Though new equipment and tools now can do much of the work fingers once did, Wu says young apprentices at the shop are now still trained in the old-fashioned way and that's why they've attracted many return customers.

"Without solid basic skills, you can hardly ensure high quality," he says.

For example, he says that hair-perming devices in the old days were heated to a very high temperature to ensure the endurability of a hairdo, but the heat could damage your hair. Nowadays the heat is much milder, he says, so giving the hairdo endurance will largely depend on a stylist's finger technique.

Cut-and-dried

"But the sad truth is, nowadays many young hairdressers don't have such basic training," Wu says.

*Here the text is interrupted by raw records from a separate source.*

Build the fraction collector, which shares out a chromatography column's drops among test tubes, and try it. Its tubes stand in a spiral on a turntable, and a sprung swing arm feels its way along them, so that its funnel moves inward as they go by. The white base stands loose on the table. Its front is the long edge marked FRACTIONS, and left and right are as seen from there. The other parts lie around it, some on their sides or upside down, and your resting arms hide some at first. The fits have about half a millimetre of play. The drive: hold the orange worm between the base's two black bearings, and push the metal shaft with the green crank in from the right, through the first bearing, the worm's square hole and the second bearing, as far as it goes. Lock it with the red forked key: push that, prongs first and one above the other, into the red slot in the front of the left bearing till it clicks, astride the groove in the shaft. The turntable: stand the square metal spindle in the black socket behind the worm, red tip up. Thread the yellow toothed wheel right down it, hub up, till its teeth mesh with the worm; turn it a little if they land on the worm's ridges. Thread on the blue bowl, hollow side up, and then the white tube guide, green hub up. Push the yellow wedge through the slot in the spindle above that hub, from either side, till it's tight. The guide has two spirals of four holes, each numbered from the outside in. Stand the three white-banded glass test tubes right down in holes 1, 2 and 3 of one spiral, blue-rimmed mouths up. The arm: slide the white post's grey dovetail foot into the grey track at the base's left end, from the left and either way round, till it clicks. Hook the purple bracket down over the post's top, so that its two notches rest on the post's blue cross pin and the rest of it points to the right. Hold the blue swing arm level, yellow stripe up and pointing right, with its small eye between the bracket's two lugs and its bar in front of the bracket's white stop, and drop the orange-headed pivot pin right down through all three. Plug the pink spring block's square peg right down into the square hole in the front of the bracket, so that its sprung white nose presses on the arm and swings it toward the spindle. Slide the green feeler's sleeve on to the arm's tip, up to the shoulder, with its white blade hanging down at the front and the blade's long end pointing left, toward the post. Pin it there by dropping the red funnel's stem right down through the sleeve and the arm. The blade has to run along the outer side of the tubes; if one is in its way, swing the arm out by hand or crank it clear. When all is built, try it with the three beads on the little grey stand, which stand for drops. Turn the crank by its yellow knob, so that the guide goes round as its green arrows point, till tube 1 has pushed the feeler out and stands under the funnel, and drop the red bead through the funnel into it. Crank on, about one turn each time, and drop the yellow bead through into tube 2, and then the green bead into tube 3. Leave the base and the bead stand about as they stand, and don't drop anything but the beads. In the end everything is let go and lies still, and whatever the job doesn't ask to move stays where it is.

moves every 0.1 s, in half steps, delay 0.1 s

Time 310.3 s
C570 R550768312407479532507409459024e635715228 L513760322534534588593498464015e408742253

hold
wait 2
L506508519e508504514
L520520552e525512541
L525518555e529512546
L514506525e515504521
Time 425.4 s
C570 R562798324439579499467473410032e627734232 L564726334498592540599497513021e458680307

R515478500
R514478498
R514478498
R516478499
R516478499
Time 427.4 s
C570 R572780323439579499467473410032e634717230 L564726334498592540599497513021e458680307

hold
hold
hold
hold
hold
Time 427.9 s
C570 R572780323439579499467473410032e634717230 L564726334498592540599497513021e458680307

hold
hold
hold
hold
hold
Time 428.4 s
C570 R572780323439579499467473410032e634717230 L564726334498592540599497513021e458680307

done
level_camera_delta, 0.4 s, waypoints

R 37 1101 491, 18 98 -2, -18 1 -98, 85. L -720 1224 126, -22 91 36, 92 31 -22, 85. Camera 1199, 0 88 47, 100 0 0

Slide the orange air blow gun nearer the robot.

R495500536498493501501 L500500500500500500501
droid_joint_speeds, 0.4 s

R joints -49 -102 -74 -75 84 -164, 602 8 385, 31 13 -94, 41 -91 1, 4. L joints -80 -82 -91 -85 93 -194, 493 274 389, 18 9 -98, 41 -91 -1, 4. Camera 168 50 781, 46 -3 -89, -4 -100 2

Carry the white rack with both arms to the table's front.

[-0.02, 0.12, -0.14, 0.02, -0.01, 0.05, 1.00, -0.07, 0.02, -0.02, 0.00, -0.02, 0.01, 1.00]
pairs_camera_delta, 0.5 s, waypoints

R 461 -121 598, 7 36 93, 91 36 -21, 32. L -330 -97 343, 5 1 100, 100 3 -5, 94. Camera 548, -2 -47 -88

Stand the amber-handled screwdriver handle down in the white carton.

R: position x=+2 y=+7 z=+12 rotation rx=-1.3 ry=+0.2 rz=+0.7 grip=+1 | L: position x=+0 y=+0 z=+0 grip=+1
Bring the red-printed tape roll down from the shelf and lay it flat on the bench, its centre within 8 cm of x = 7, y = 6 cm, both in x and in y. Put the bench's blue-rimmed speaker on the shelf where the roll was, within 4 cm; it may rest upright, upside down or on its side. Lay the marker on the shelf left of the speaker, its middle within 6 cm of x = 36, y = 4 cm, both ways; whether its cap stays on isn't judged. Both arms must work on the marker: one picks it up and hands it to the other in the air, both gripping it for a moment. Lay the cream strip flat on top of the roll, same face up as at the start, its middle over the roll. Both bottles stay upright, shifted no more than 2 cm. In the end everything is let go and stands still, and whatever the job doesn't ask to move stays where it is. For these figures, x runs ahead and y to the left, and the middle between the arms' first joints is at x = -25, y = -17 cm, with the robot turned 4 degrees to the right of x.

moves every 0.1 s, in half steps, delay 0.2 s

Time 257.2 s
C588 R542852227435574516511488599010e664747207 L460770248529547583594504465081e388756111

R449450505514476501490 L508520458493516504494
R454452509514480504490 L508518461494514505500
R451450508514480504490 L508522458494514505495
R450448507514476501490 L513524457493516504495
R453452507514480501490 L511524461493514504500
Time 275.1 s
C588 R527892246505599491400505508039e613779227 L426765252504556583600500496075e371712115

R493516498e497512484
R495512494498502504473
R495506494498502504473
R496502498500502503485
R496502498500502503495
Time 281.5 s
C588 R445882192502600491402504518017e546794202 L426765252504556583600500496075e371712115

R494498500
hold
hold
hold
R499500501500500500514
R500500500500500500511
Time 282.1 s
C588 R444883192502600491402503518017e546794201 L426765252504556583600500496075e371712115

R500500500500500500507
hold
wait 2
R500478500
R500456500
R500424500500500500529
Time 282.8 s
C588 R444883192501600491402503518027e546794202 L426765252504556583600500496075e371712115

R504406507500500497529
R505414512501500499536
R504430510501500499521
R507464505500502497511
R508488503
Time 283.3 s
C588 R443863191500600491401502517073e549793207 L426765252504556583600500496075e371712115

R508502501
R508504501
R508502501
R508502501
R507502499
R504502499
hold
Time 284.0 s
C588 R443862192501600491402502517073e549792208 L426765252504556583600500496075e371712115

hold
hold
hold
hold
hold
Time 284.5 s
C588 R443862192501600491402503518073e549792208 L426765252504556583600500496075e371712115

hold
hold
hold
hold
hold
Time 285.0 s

That's why Wu's 25-year-old grandson Wu Cheng, like many other young stylists who've carried on their grandfathers' and fathers' torches at Changshengtang, has abandoned his job as a promising stylist in fancier hair salons to start from scratch at a place where customers are obviously older and teachers more strict.

In other hair salons, he says, it usually takes no more than two years for an apprentice to become a qualified stylist. But at Changshengtang, it takes between three to five years - and to be called a good stylist it takes at least eight years. That's not attractive to many young people, he says, but it's here that he can truly sharpen his skills.

"Before I came here, I would have said speed is the main thing I've pursued in my work. But now all I wonder is whether my work is precise enough," he says.